My math friend once told me that I didn’t know what integration was until I took measure theory. “Measure theory?” I asked, perplexed – “what does functions on sets have to do with integration?” Turns out, assigning a “mass” to each set and then integrating sideways generalizes the notion of an integral on the real line.
In the same vein, you don’t know what a derivative is until you’ve slogged through a bit of differential geometry.
I think everyone a priori is aware that something fishy is going on with how differential geometry works – for me, I used to enjoy going down wikipedia rabbit holes about advanced topics in physics and math, just to marvel at the fact that there are individuals alive who can understand and parse through all this. On one of these nights, I couldn’t help but notice that a lot of the equations used in General Relativity use the partial derivative of… nothing? Here’s just one example (this is the definition of the (affine) connection coefficients on a manifold):
$$
\nabla_{\partial_i} \partial_j = \Gamma^{k}_{ij} \, \partial_k.
$$
The gradient of a partial derivative? And what is a subscript partial derivative? I had to know – what in the world could the gradient of a partial derivative equalling something times the partial derivative of nothing have to do with how gravity works?
A manifold \( M \) of dimension \( m \) is a topological space together with a local homeomorphism \( \varphi : M \to \mathbb{R}^m \) – for the uninitiated, this means that a manifold is a surface that looks flat if you zoom in enough.
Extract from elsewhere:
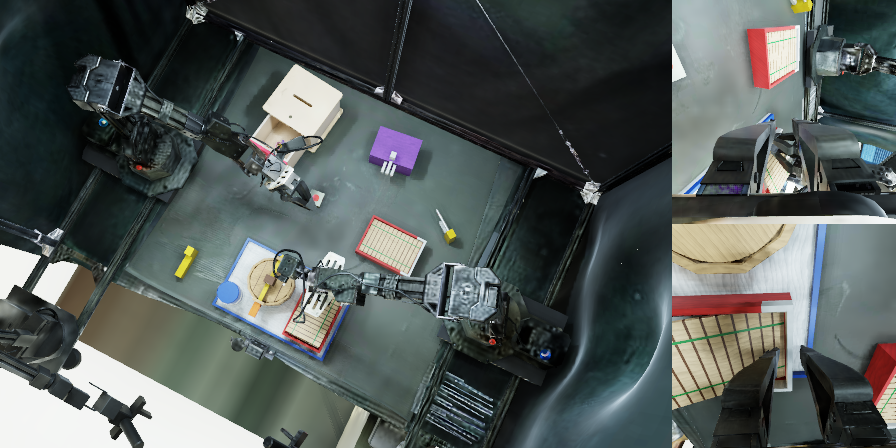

Many new students of differential geometry focus their attention on the “flatness” because the word “homeomorphism” is new to them, when really they should be focusing on the “topological”-ness – its great and all that \( M \) is locally flat, but what differentiates the study of manifolds from the study of surfaces is that when you are on a manifold, that is all you are allowed to consider. There is no “outside” the manifold, no “inside” – in fact, its a topological space – there is no coordinate frame to tell you where you even are on the manifold (all you know is what subsets of the manifold are open or closed). This is quite limiting and frustrating, especially when you want to start defining tangent vectors on \( M \).
The problem is a little more subtle than it seems at first, because we have become so used to thinking of tangent lines and planes of surfaces as spaces that touch the surface at a point and (locally) one point only. But when you can only consider points on the manifold, this picture falls apart, because there is no notion of “away from” the surface, and so vectors in a tangent plane of a surface would have to leave the surface, without being allowed to think ab what “leaving” it means.. Hang on, what does it mean for a vector to “leave” the manifold anyways? Vectors are arrows with a direction and magnitude, but neither of these are tangible, concrete properties (like mass, or color would be), so how are we even saying the vector is “leaving” the manifold?
Maybe your first reaction (like mine) was to say, ok, lets define a tangent vector as the time derivative of a curve whose image is in the manifold. But this doesn’t address the problem: a derivative at a point is a local linear approximation – away from the point at which you are differentiating, your vector no longer is “on” the manifold – unless the manifold is globally flat it necessarily has to leave it, whatever that means.
In multivariable calculus we learn that vectors are always anchored at the origin but we can “imagine” them to be anchored at other places in \( \mathbb{R}^3 \) so that they represent different things (like velocity or acceleration of a particle). What my professor (shoutout prof. Youngren, one of the finest lecturers I’ve ever had) at the time was trying to get at is that at each point in space, we imagine a tangent vector as living in a copy of \( \mathbb{R}^3 \) that exists alongside our position vector, in another universe completely separate from ours. In differential geometry, we take this concept and we run with it – we say that a tangent vector is an element of a copy of (in a space linearly isomorphic to) \( \mathbb{R}^m \) that exists in a sort of parallel universe to our own.